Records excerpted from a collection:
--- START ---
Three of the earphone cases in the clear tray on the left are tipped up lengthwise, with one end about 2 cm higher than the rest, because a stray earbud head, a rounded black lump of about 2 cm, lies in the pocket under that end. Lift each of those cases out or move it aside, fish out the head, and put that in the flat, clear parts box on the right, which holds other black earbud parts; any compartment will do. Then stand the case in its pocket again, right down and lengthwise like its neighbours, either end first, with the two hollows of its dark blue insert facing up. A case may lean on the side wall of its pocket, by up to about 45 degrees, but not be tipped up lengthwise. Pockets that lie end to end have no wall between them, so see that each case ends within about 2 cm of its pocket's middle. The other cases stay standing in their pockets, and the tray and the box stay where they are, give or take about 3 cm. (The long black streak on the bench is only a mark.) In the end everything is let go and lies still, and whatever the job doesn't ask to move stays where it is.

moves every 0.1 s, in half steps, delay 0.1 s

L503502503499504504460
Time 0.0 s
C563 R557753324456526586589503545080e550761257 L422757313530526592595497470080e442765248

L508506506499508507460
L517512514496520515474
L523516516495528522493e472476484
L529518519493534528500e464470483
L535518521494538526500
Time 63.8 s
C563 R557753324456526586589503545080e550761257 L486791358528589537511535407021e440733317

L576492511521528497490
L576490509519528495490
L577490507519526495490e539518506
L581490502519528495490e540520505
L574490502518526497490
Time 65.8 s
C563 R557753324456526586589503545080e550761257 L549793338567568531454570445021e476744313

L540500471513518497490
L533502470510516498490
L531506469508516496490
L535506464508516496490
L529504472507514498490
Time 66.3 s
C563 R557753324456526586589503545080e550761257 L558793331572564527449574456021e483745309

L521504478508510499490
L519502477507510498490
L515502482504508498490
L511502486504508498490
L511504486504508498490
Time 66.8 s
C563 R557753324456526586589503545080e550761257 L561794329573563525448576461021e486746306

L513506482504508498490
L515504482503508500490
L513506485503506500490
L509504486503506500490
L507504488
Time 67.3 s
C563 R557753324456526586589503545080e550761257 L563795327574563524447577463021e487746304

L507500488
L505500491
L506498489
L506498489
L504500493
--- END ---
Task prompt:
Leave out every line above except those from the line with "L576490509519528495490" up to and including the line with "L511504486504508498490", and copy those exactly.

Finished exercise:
L576490509519528495490
L577490507519526495490e539518506
L581490502519528495490e540520505
L574490502518526497490
Time 65.8 s
C563 R557753324456526586589503545080e550761257 L549793338567568531454570445021e476744313

L540500471513518497490
L533502470510516498490
L531506469508516496490
L535506464508516496490
L529504472507514498490
Time 66.3 s
C563 R557753324456526586589503545080e550761257 L558793331572564527449574456021e483745309

L521504478508510499490
L519502477507510498490
L515502482504508498490
L511502486504508498490
L511504486504508498490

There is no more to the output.